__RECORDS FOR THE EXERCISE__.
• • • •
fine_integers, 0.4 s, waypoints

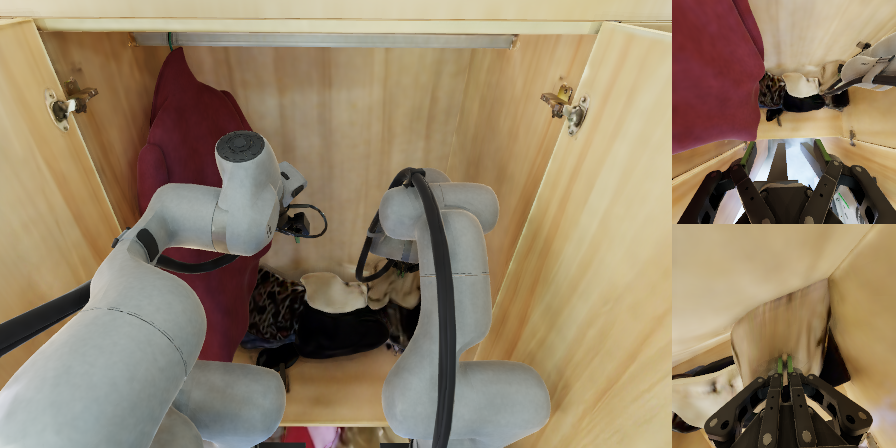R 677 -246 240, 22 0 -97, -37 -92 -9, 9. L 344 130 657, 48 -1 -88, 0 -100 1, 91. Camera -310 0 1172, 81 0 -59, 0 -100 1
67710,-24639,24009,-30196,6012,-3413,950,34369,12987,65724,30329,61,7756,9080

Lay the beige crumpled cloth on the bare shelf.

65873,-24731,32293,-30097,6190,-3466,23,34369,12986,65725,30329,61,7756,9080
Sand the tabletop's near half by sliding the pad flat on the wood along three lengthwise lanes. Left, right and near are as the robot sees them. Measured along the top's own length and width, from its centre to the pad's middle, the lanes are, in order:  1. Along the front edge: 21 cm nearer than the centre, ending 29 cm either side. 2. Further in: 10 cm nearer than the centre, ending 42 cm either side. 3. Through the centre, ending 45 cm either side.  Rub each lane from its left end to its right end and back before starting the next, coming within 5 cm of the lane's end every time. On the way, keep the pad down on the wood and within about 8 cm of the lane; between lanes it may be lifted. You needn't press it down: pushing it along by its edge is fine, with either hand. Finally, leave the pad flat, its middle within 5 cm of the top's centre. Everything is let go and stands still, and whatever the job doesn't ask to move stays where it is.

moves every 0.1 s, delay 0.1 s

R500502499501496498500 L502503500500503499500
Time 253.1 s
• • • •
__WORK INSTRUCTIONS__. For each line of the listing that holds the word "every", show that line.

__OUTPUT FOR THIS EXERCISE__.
Sand the tabletop's near half by sliding the pad flat on the wood along three lengthwise lanes. Left, right and near are as the robot sees them. Measured along the top's own length and width, from its centre to the pad's middle, the lanes are, in order:  1. Along the front edge: 21 cm nearer than the centre, ending 29 cm either side. 2. Further in: 10 cm nearer than the centre, ending 42 cm either side. 3. Through the centre, ending 45 cm either side.  Rub each lane from its left end to its right end and back before starting the next, coming within 5 cm of the lane's end every time. On the way, keep the pad down on the wood and within about 8 cm of the lane; between lanes it may be lifted. You needn't press it down: pushing it along by its edge is fine, with either hand. Finally, leave the pad flat, its middle within 5 cm of the top's centre. Everything is let go and stands still, and whatever the job doesn't ask to move stays where it is.
moves every 0.1 s, delay 0.1 s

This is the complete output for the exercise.